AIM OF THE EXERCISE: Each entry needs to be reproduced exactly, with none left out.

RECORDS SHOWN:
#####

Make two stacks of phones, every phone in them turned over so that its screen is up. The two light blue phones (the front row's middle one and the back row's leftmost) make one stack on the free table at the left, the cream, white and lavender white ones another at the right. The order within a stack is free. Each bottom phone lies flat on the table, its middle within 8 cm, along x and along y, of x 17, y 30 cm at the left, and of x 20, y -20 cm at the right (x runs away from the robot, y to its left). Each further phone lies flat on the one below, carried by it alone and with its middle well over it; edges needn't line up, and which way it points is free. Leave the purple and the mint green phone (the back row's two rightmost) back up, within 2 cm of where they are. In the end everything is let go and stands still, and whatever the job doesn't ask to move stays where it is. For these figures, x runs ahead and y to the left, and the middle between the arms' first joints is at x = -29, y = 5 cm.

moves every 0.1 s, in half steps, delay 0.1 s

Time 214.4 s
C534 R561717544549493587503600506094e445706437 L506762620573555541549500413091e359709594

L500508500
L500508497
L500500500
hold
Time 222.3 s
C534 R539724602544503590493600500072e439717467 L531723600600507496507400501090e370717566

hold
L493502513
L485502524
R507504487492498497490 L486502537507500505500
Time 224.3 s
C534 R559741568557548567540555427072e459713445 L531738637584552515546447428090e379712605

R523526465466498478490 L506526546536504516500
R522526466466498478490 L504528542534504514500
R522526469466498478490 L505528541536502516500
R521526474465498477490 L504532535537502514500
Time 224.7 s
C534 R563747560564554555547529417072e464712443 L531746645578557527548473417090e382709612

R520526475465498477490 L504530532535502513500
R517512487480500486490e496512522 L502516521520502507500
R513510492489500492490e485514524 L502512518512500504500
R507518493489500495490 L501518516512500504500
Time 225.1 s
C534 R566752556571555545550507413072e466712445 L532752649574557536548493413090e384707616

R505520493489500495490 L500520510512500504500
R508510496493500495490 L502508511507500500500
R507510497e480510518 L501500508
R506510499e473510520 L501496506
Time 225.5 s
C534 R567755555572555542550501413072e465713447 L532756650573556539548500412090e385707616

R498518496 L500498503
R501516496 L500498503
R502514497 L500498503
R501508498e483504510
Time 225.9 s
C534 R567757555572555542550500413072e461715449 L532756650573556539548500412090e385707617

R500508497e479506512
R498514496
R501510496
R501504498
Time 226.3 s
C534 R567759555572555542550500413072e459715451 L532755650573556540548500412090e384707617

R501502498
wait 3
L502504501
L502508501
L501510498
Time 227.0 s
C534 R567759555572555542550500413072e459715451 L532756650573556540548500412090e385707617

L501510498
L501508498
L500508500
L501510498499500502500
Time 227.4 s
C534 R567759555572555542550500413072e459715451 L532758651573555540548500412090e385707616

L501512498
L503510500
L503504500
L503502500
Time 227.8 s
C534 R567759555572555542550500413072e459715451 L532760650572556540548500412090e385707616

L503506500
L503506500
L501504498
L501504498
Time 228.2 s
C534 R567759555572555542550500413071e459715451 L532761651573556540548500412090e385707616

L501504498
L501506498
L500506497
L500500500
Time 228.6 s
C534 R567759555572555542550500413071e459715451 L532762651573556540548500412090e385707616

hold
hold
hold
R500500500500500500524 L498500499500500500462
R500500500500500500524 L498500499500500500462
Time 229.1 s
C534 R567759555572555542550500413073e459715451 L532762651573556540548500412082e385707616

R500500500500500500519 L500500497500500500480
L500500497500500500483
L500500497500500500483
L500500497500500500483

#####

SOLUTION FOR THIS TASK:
Make two stacks of phones, every phone in them turned over so that its screen is up. The two light blue phones (the front row's middle one and the back row's leftmost) make one stack on the free table at the left, the cream, white and lavender white ones another at the right. The order within a stack is free. Each bottom phone lies flat on the table, its middle within 8 cm, along x and along y, of x 17, y 30 cm at the left, and of x 20, y -20 cm at the right (x runs away from the robot, y to its left). Each further phone lies flat on the one below, carried by it alone and with its middle well over it; edges needn't line up, and which way it points is free. Leave the purple and the mint green phone (the back row's two rightmost) back up, within 2 cm of where they are. In the end everything is let go and stands still, and whatever the job doesn't ask to move stays where it is. For these figures, x runs ahead and y to the left, and the middle between the arms' first joints is at x = -29, y = 5 cm.

moves every 0.1 s, in half steps, delay 0.1 s

Time 214.4 s
C534 R561717544549493587503600506094e445706437 L506762620573555541549500413091e359709594

L500508500
L500508497
L500500500
hold
Time 222.3 s
C534 R539724602544503590493600500072e439717467 L531723600600507496507400501090e370717566

hold
L493502513
L485502524
R507504487492498497490 L486502537507500505500
Time 224.3 s
C534 R559741568557548567540555427072e459713445 L531738637584552515546447428090e379712605

R523526465466498478490 L506526546536504516500
R522526466466498478490 L504528542534504514500
R522526469466498478490 L505528541536502516500
R521526474465498477490 L504532535537502514500
Time 224.7 s
C534 R563747560564554555547529417072e464712443 L531746645578557527548473417090e382709612

R520526475465498477490 L504530532535502513500
R517512487480500486490e496512522 L502516521520502507500
R513510492489500492490e485514524 L502512518512500504500
R507518493489500495490 L501518516512500504500
Time 225.1 s
C534 R566752556571555545550507413072e466712445 L532752649574557536548493413090e384707616

R505520493489500495490 L500520510512500504500
R508510496493500495490 L502508511507500500500
R507510497e480510518 L501500508
R506510499e473510520 L501496506
Time 225.5 s
C534 R567755555572555542550501413072e465713447 L532756650573556539548500412090e385707616

R498518496 L500498503
R501516496 L500498503
R502514497 L500498503
R501508498e483504510
Time 225.9 s
C534 R567757555572555542550500413072e461715449 L532756650573556539548500412090e385707617

R500508497e479506512
R498514496
R501510496
R501504498
Time 226.3 s
C534 R567759555572555542550500413072e459715451 L532755650573556540548500412090e384707617

R501502498
wait 3
L502504501
L502508501
L501510498
Time 227.0 s
C534 R567759555572555542550500413072e459715451 L532756650573556540548500412090e385707617

L501510498
L501508498
L500508500
L501510498499500502500
Time 227.4 s
C534 R567759555572555542550500413072e459715451 L532758651573555540548500412090e385707616

L501512498
L503510500
L503504500
L503502500
Time 227.8 s
C534 R567759555572555542550500413072e459715451 L532760650572556540548500412090e385707616

L503506500
L503506500
L501504498
L501504498
Time 228.2 s
C534 R567759555572555542550500413071e459715451 L532761651573556540548500412090e385707616

L501504498
L501506498
L500506497
L500500500
Time 228.6 s
C534 R567759555572555542550500413071e459715451 L532762651573556540548500412090e385707616

hold
hold
hold
R500500500500500500524 L498500499500500500462
R500500500500500500524 L498500499500500500462
Time 229.1 s
C534 R567759555572555542550500413073e459715451 L532762651573556540548500412082e385707616

R500500500500500500519 L500500497500500500480
L500500497500500500483
L500500497500500500483
L500500497500500500483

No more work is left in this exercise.